Watch a Short (5 min) Video Introduction on YouTube

Motion Activated WiFi Camera Made with the Adafruit Feather M0

This is a firmware application written in C++ using Arduino and Adafruit libraries. It sleeps in low power mode until, activated by the motion sensor, it takes a picture. Images are posted to io.adafruit.com using the REST API.

Motion Camera

Motivation

I've long wanted to play with an automatic wildlife camera just for the fun of it. We have lots of deer in our neighborhood and this camera is intended to take pictures of them eating my wife's garden.

There's also the fact that this project uses a TTL serial camera that speaks the VC0706 protocol. Programming the device driver gave me the opportunity to learn how to command the camera to:

  • Reset,
  • Display the boot message and firmware version,
  • Change baud rates,
  • Change the JPEG compression,
  • Take a picture, and
  • Upload pictures.

Materials

Here's a list of all the parts that went into this project. (Some items were absent the day I took the group photo.)

Motion Camera Exploded View

Schematic

The electrical connections are shown below. The feather runs on 3.3V. Both the camera and the PIR run on 5V supplied by the PowerBoost. The PIR is always on. The camera is software switched on/off from PIN_A0.

Motion Camera Schematic

How to Build the Motion Camera

  1. I've found that the easiest method for mounting circuit boards inside plastic enclosures is to use plastic stand-offs and epoxy. Use small screws on the top and stand-offs below.
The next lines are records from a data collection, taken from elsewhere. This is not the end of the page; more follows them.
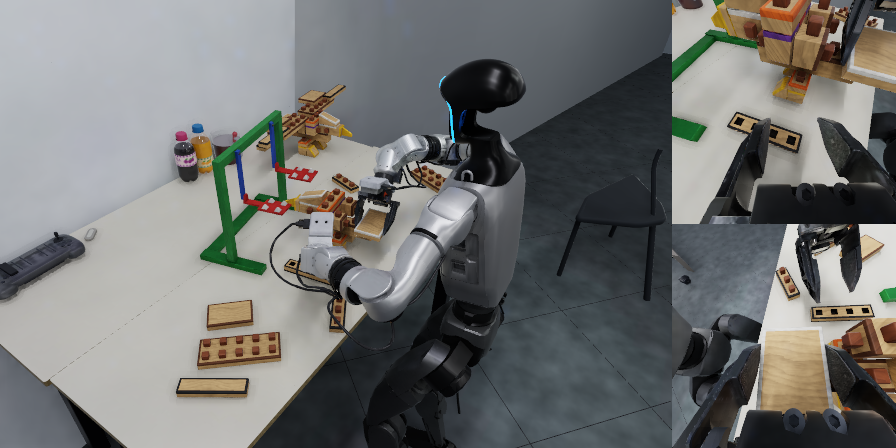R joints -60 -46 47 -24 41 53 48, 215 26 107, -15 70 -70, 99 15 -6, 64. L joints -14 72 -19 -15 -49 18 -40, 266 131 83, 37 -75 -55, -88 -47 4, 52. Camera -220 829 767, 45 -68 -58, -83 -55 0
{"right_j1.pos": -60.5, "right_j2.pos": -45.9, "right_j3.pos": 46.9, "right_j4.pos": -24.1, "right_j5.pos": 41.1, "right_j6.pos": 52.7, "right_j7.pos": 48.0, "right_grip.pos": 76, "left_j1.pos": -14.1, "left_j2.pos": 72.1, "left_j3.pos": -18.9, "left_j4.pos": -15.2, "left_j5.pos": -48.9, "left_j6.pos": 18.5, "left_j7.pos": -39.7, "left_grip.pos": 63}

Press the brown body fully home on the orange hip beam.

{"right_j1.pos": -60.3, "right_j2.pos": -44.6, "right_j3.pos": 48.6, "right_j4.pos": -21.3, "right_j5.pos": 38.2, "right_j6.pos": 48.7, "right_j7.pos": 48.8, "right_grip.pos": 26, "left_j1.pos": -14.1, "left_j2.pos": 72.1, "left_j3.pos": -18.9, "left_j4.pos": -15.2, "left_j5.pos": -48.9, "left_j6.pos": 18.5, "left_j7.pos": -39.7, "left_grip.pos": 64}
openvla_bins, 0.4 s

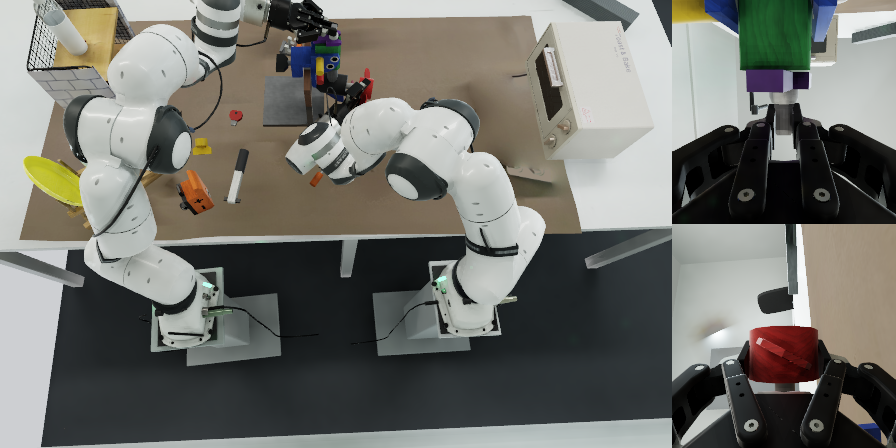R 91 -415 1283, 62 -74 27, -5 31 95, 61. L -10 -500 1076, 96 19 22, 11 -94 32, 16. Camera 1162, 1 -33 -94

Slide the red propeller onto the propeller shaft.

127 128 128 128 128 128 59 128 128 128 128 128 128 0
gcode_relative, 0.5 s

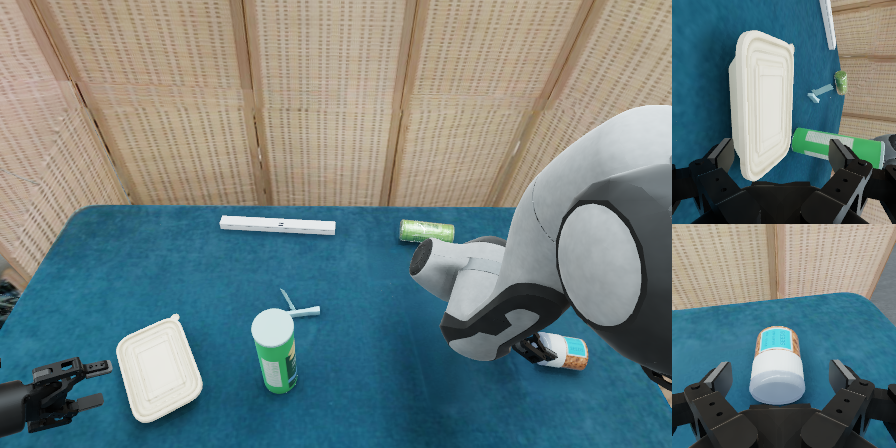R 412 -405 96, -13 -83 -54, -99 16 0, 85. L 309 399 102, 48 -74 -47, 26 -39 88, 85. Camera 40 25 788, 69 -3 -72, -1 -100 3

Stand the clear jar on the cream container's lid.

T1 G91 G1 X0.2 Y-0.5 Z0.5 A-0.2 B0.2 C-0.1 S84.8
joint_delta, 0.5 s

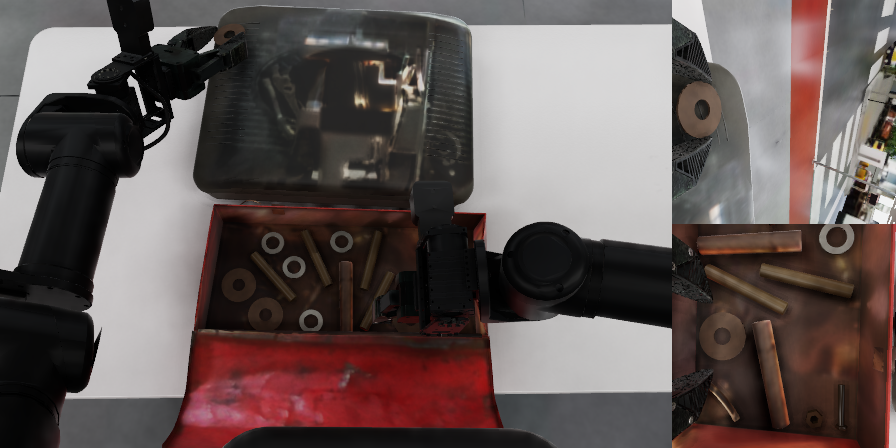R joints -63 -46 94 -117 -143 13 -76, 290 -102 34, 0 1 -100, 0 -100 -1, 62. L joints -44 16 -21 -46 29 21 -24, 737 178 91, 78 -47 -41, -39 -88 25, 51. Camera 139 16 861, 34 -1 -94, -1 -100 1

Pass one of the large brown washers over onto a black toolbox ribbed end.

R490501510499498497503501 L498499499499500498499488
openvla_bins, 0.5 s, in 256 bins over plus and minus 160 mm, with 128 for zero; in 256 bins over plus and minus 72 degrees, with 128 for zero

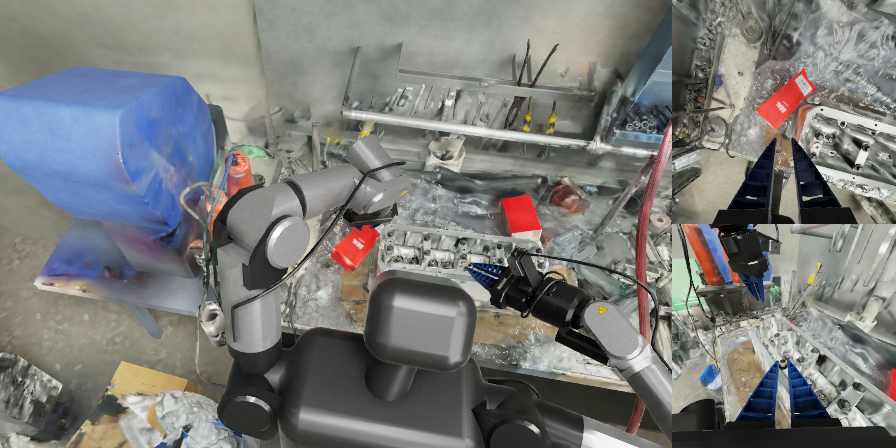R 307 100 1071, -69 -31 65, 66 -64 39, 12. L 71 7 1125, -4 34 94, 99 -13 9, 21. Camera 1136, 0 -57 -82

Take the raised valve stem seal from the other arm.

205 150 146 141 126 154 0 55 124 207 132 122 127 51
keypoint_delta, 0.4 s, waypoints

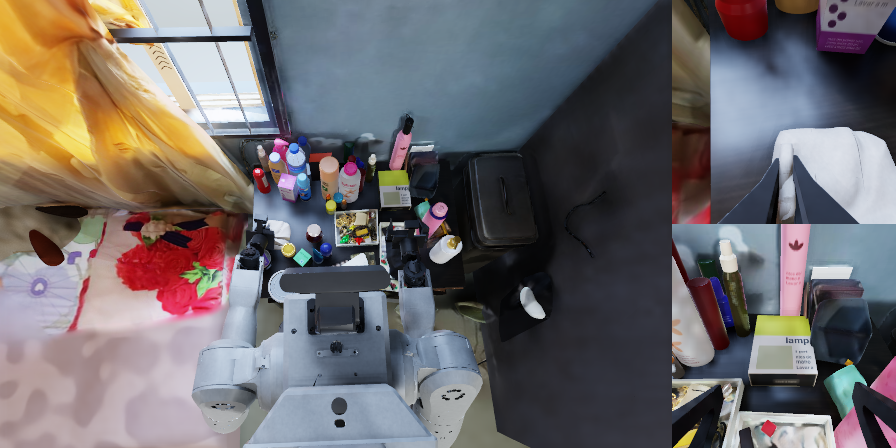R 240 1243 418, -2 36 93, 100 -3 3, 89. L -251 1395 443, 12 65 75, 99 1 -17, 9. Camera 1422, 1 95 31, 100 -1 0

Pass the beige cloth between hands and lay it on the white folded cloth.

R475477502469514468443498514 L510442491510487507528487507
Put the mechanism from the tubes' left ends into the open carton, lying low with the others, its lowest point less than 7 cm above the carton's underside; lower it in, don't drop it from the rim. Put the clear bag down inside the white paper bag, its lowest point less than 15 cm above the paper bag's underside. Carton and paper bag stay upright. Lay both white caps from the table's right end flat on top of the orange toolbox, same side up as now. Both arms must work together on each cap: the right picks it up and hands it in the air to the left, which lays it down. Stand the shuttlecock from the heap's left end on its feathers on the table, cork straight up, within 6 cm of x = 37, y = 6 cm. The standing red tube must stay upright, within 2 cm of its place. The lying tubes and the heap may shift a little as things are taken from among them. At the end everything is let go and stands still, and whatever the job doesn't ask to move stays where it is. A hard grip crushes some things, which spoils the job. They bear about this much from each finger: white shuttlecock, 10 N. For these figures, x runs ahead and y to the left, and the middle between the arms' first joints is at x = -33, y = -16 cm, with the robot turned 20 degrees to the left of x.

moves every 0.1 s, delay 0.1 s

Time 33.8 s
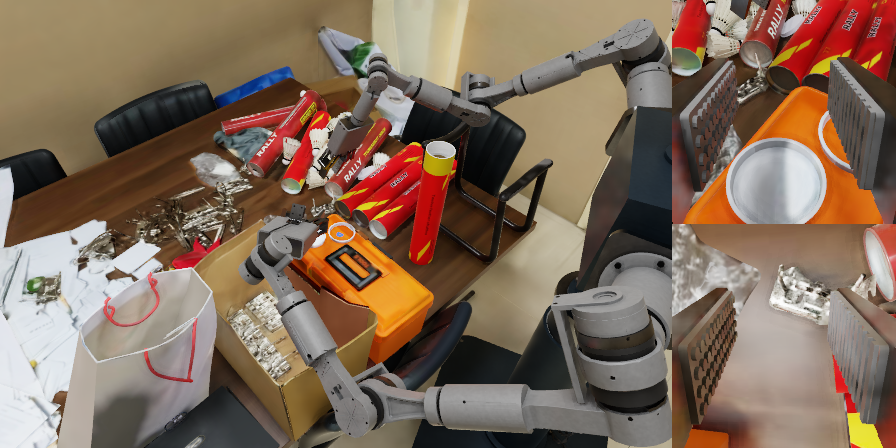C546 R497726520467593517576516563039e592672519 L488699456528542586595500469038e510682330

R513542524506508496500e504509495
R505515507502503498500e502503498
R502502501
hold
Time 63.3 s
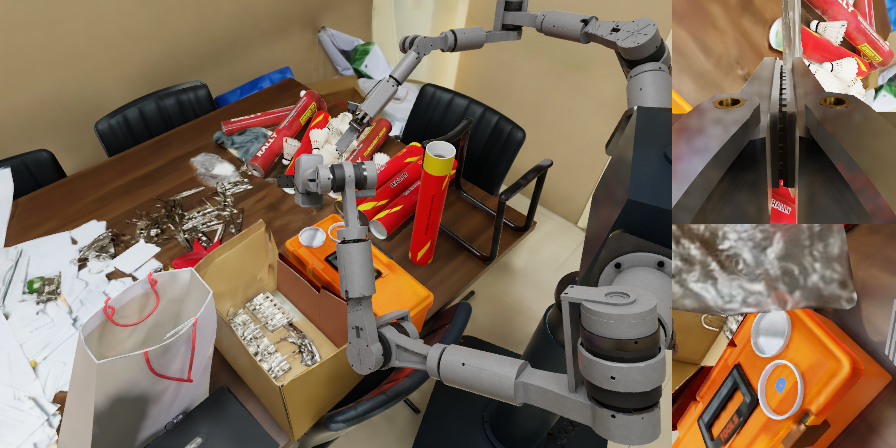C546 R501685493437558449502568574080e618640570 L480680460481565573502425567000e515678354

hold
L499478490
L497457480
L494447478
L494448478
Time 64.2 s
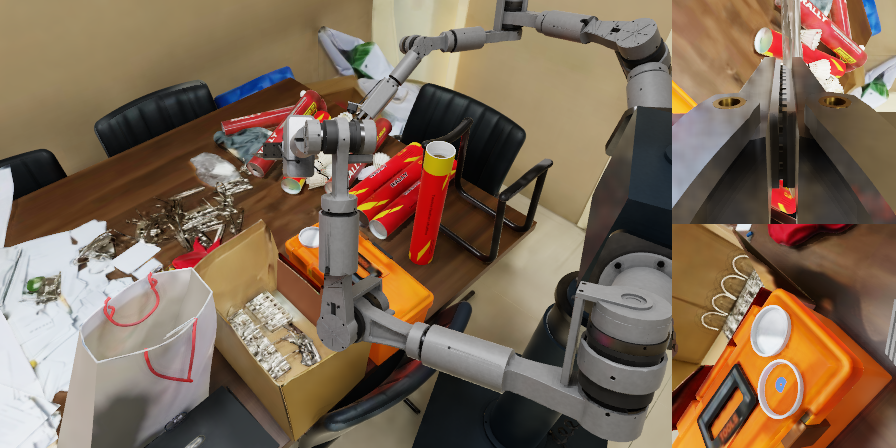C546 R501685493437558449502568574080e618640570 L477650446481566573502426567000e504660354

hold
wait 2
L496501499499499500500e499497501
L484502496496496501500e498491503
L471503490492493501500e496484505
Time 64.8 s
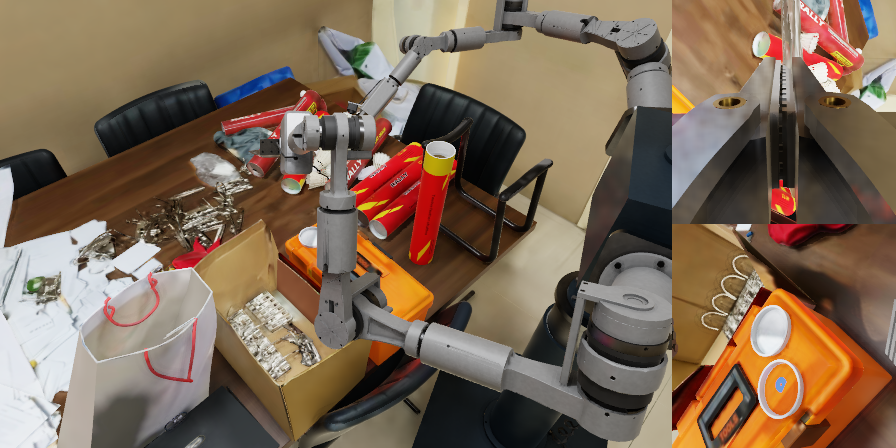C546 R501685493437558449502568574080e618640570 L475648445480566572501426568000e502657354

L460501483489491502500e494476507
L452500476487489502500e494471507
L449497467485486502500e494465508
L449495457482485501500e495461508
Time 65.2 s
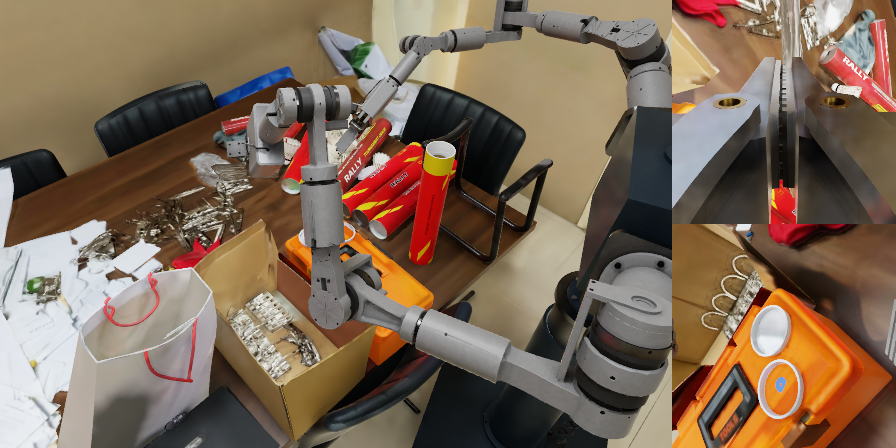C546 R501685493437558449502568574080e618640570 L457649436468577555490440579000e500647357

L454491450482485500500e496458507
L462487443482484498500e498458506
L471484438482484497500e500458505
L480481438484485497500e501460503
    Feather M0, FeatherWing Proto, PowerBoost 500 Basic, PN2907A PNP Transistor

  2. Clean all the parts thoroughly with rubbing alcohol and a clean cloth. To install, simply dab a little epoxy on the stand-offs and then set the part into the enclosure. Be sure you know where you want everything to go before you start gluing. Once you stick them in they're very hard to remove.

    Circuit Board Mounting with M2.5 Hardware and Epoxy

  3. Place the battery into the enclosure as shown. The cord and the Feather's battery terminal must be on the same side or the cord won't reach. Cut a bit of cardboard to just sit on top of the battery. Cut off a corner to allow the cord to get by. Hot glue the cardboard to the sides of the enclosure.

    Battery Pack Cardboard Retainer

  4. Cut some scrap foam to sit on top of the battery. It should compress slightly when you attach the lid to the enclosure. The pressure should be just enough to keep the battery still without pinching it. Be gentle with it.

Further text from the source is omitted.